An empty home, puddles of April rain and weeks worth of mud. 

I was dressed in my Sunday best, but my dress barely reached the bottoms of my knees

so none of the horrible could reach the fabric.

I was wearing cute fish-bone tights, because the April temperature was deceiving,

with open-toed black pumps decorated by soles worn too thin, 

and the sides scuffed by hard times and eager souls.

I went dancing that afternoon, 

I treated the puddles as if they were sections of the floor to avoid. 

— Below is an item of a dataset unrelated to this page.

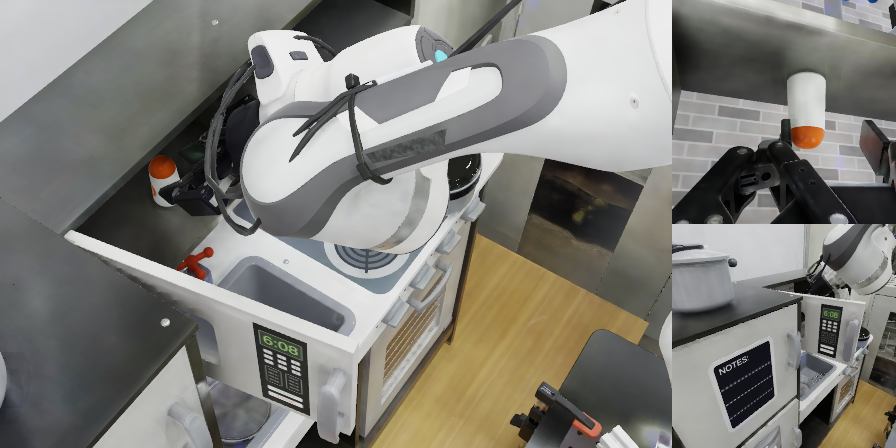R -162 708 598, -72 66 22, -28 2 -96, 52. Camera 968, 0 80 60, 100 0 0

I treated the gritty sand caking under my toes as a blessing. 

I let the rain frizz my hair, 

I let its color drip through my fingers, 

like blood down a blanched sink bowl. 

I swung my umbrella on its toes, 

striking the ground with its crown.

Tiptoeing around the shoreline where little worms writhed away, yet couldn't resist the temptation to drown. 

And when I was done dancing,

soaked and chilled to my very bone, as deep into the marrow of it all as a person could possibly believe,

I left behind my muddy footprints, little signatures. 

My signatures, the best I could come up with. 

Mess. Mess from making the best out of a rainy day. 

A rainy Sunday. 

A rainy Sunday's best. 

And no one, except for the lingering presence of freshly ground coffee was home to stop me.